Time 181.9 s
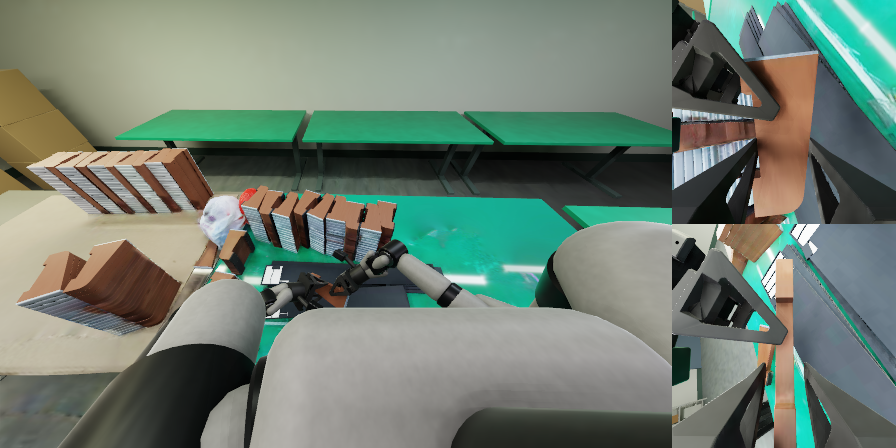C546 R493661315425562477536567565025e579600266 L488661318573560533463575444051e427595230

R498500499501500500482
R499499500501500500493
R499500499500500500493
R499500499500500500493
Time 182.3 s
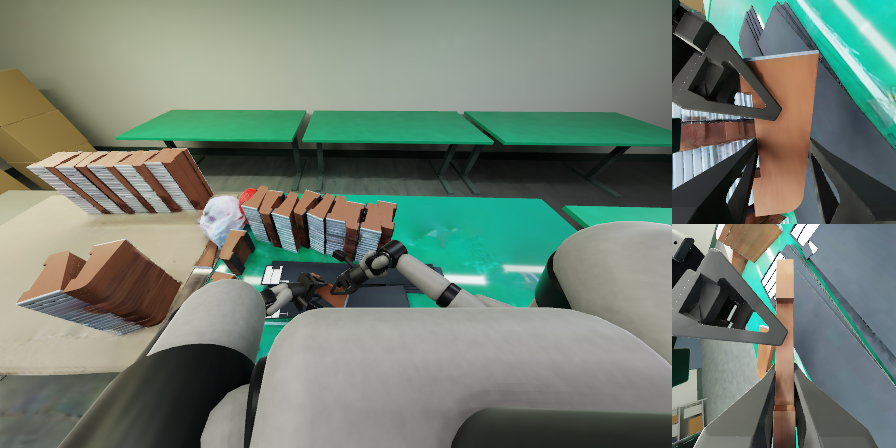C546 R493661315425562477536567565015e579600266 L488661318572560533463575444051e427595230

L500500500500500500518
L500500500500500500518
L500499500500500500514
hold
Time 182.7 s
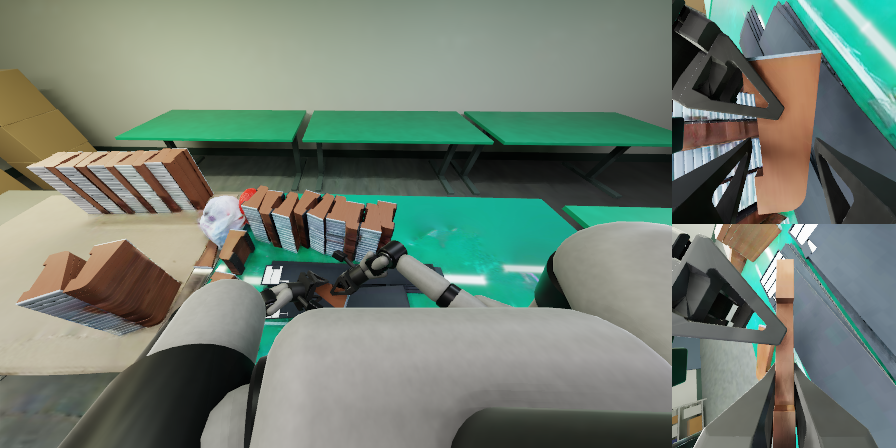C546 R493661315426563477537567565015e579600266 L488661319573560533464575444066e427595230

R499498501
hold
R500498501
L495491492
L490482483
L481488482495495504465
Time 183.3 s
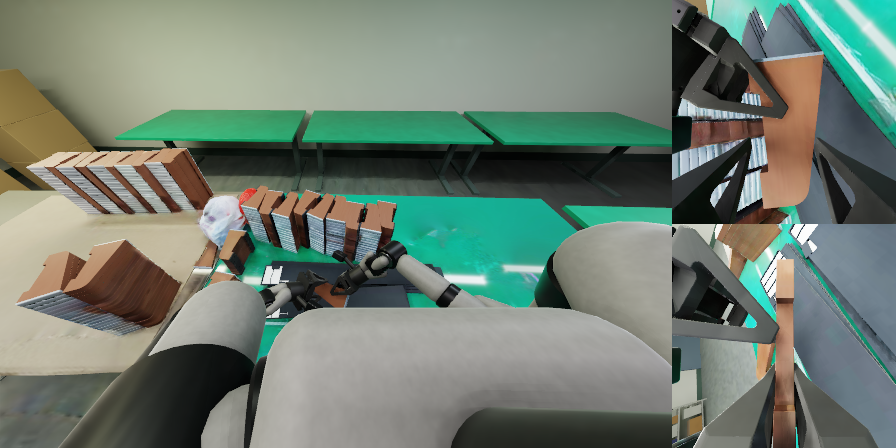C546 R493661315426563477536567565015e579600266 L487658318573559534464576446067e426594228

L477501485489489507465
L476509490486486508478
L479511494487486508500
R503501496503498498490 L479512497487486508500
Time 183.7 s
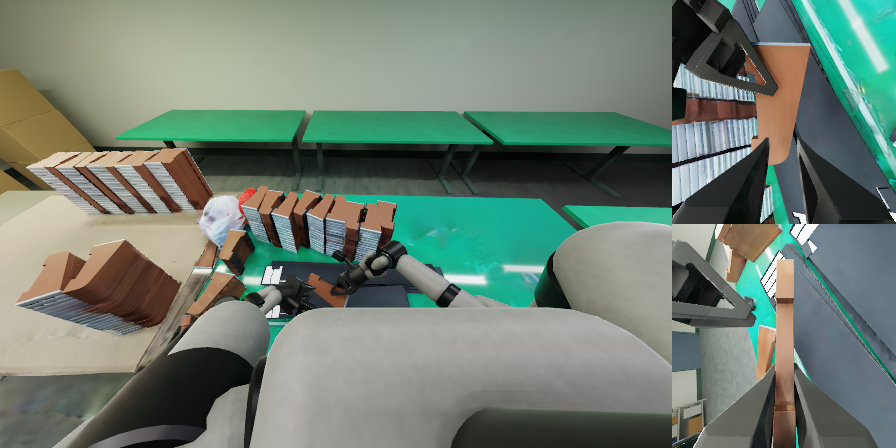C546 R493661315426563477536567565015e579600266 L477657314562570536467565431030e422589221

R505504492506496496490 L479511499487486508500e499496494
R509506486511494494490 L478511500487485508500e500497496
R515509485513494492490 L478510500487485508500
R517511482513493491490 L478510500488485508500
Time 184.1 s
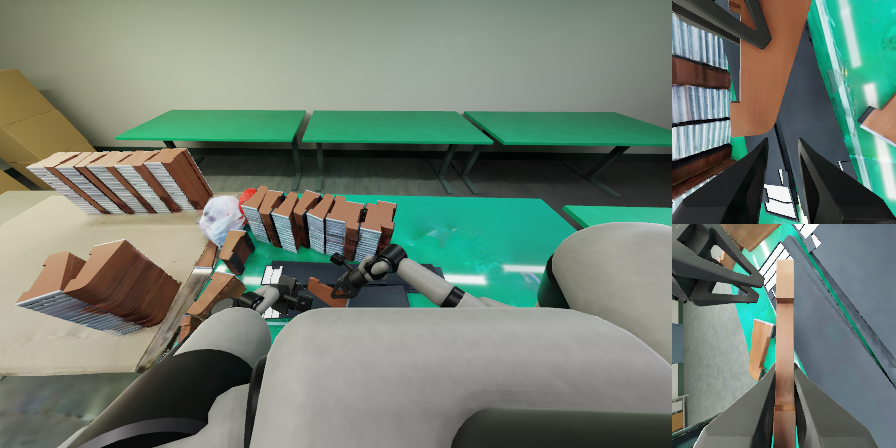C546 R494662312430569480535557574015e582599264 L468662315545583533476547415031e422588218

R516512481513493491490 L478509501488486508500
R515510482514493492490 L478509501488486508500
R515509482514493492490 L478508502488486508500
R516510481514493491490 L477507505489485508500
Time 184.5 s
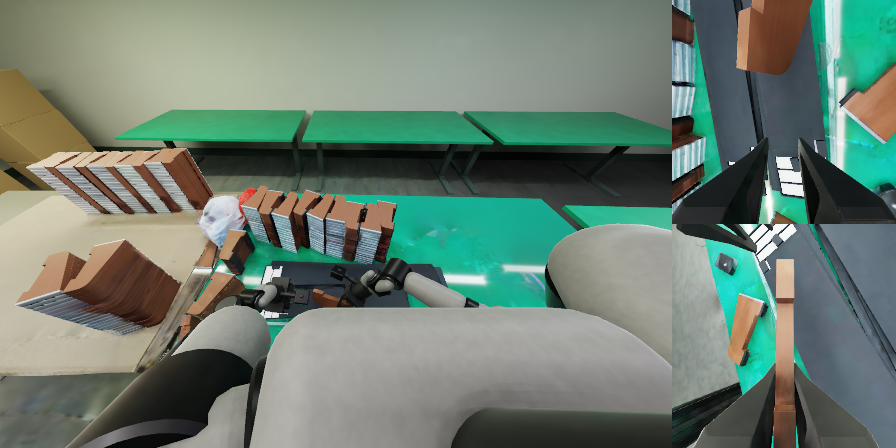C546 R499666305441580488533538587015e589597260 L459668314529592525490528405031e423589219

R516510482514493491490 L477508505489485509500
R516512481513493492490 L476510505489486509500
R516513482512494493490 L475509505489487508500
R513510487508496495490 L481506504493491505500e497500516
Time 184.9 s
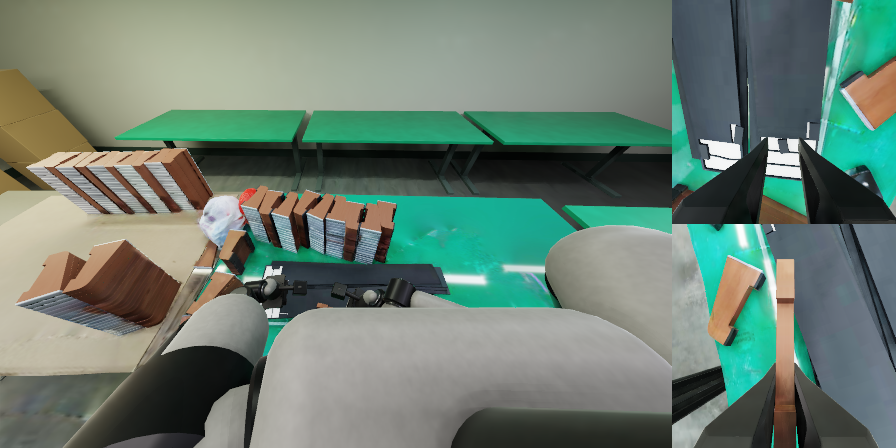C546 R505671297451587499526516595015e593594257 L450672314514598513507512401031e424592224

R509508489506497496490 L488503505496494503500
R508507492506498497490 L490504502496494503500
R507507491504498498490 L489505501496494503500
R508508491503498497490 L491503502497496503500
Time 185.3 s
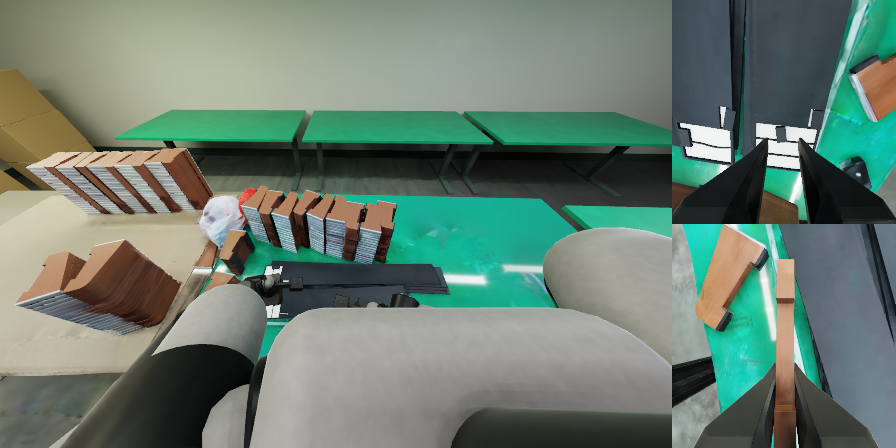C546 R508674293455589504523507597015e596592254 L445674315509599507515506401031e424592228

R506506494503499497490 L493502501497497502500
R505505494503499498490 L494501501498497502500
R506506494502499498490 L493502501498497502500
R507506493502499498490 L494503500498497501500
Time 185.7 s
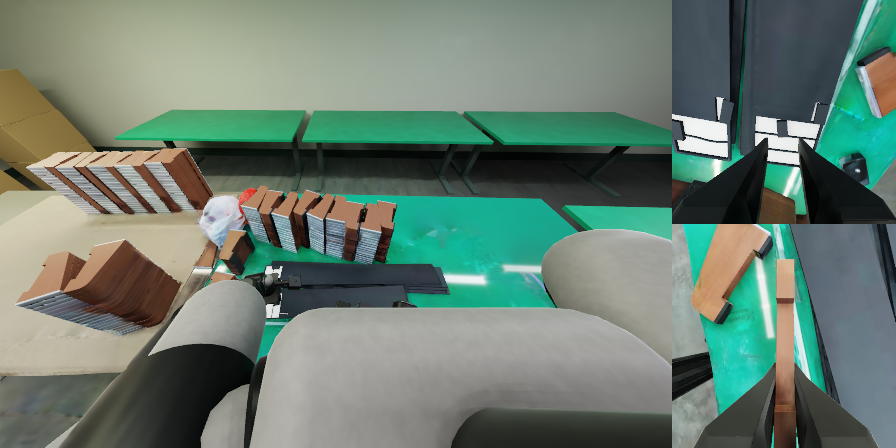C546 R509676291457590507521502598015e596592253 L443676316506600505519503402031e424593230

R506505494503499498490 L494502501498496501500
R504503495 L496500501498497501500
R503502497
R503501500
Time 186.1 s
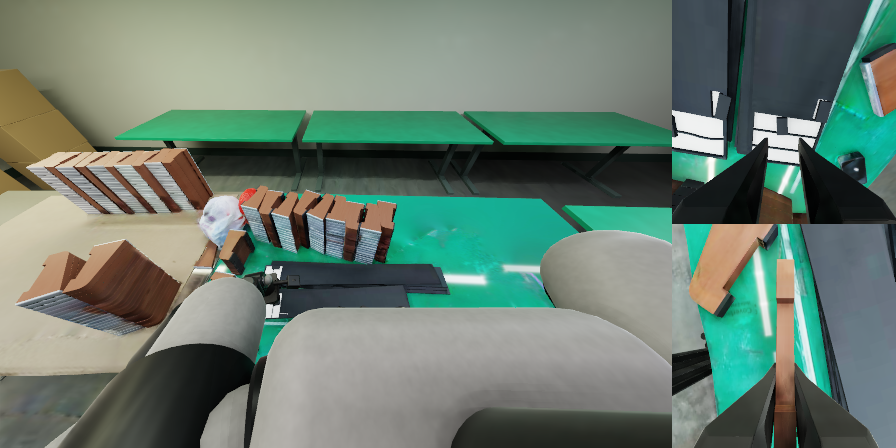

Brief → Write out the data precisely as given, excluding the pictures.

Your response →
Time 181.9 s
C546 R493661315425562477536567565025e579600266 L488661318573560533463575444051e427595230

R498500499501500500482
R499499500501500500493
R499500499500500500493
R499500499500500500493
Time 182.3 s
C546 R493661315425562477536567565015e579600266 L488661318572560533463575444051e427595230

L500500500500500500518
L500500500500500500518
L500499500500500500514
hold
Time 182.7 s
C546 R493661315426563477537567565015e579600266 L488661319573560533464575444066e427595230

R499498501
hold
R500498501
L495491492
L490482483
L481488482495495504465
Time 183.3 s
C546 R493661315426563477536567565015e579600266 L487658318573559534464576446067e426594228

L477501485489489507465
L476509490486486508478
L479511494487486508500
R503501496503498498490 L479512497487486508500
Time 183.7 s
C546 R493661315426563477536567565015e579600266 L477657314562570536467565431030e422589221

R505504492506496496490 L479511499487486508500e499496494
R509506486511494494490 L478511500487485508500e500497496
R515509485513494492490 L478510500487485508500
R517511482513493491490 L478510500488485508500
Time 184.1 s
C546 R494662312430569480535557574015e582599264 L468662315545583533476547415031e422588218

R516512481513493491490 L478509501488486508500
R515510482514493492490 L478509501488486508500
R515509482514493492490 L478508502488486508500
R516510481514493491490 L477507505489485508500
Time 184.5 s
C546 R499666305441580488533538587015e589597260 L459668314529592525490528405031e423589219

R516510482514493491490 L477508505489485509500
R516512481513493492490 L476510505489486509500
R516513482512494493490 L475509505489487508500
R513510487508496495490 L481506504493491505500e497500516
Time 184.9 s
C546 R505671297451587499526516595015e593594257 L450672314514598513507512401031e424592224

R509508489506497496490 L488503505496494503500
R508507492506498497490 L490504502496494503500
R507507491504498498490 L489505501496494503500
R508508491503498497490 L491503502497496503500
Time 185.3 s
C546 R508674293455589504523507597015e596592254 L445674315509599507515506401031e424592228

R506506494503499497490 L493502501497497502500
R505505494503499498490 L494501501498497502500
R506506494502499498490 L493502501498497502500
R507506493502499498490 L494503500498497501500
Time 185.7 s
C546 R509676291457590507521502598015e596592253 L443676316506600505519503402031e424593230

R506505494503499498490 L494502501498496501500
R504503495 L496500501498497501500
R503502497
R503501500
Time 186.1 s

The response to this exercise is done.